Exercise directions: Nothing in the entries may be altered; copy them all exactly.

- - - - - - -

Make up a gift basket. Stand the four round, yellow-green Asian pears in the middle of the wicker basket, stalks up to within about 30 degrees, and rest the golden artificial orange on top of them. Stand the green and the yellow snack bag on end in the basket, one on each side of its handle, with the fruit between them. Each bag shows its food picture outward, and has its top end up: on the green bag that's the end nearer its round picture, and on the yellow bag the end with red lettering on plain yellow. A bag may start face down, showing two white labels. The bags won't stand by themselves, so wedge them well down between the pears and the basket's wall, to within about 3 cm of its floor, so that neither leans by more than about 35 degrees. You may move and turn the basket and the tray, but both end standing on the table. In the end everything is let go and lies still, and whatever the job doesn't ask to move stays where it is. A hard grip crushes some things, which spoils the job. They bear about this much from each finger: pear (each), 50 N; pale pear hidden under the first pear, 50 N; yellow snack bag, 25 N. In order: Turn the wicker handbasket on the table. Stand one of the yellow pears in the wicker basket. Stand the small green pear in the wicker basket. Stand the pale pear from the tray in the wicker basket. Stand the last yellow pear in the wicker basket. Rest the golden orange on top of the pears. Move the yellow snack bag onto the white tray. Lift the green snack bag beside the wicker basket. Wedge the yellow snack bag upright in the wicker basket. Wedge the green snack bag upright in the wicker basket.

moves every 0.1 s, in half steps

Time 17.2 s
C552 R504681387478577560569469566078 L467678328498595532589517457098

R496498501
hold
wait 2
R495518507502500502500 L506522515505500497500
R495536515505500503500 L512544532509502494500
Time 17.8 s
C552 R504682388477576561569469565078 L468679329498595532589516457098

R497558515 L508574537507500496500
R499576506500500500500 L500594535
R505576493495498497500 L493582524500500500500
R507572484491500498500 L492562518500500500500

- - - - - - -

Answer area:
Make up a gift basket. Stand the four round, yellow-green Asian pears in the middle of the wicker basket, stalks up to within about 30 degrees, and rest the golden artificial orange on top of them. Stand the green and the yellow snack bag on end in the basket, one on each side of its handle, with the fruit between them. Each bag shows its food picture outward, and has its top end up: on the green bag that's the end nearer its round picture, and on the yellow bag the end with red lettering on plain yellow. A bag may start face down, showing two white labels. The bags won't stand by themselves, so wedge them well down between the pears and the basket's wall, to within about 3 cm of its floor, so that neither leans by more than about 35 degrees. You may move and turn the basket and the tray, but both end standing on the table. In the end everything is let go and lies still, and whatever the job doesn't ask to move stays where it is. A hard grip crushes some things, which spoils the job. They bear about this much from each finger: pear (each), 50 N; pale pear hidden under the first pear, 50 N; yellow snack bag, 25 N. In order: Turn the wicker handbasket on the table. Stand one of the yellow pears in the wicker basket. Stand the small green pear in the wicker basket. Stand the pale pear from the tray in the wicker basket. Stand the last yellow pear in the wicker basket. Rest the golden orange on top of the pears. Move the yellow snack bag onto the white tray. Lift the green snack bag beside the wicker basket. Wedge the yellow snack bag upright in the wicker basket. Wedge the green snack bag upright in the wicker basket.

moves every 0.1 s, in half steps

Time 17.2 s
C552 R504681387478577560569469566078 L467678328498595532589517457098

R496498501
hold
wait 2
R495518507502500502500 L506522515505500497500
R495536515505500503500 L512544532509502494500
Time 17.8 s
C552 R504682388477576561569469565078 L468679329498595532589516457098

R497558515 L508574537507500496500
R499576506500500500500 L500594535
R505576493495498497500 L493582524500500500500
R507572484491500498500 L492562518500500500500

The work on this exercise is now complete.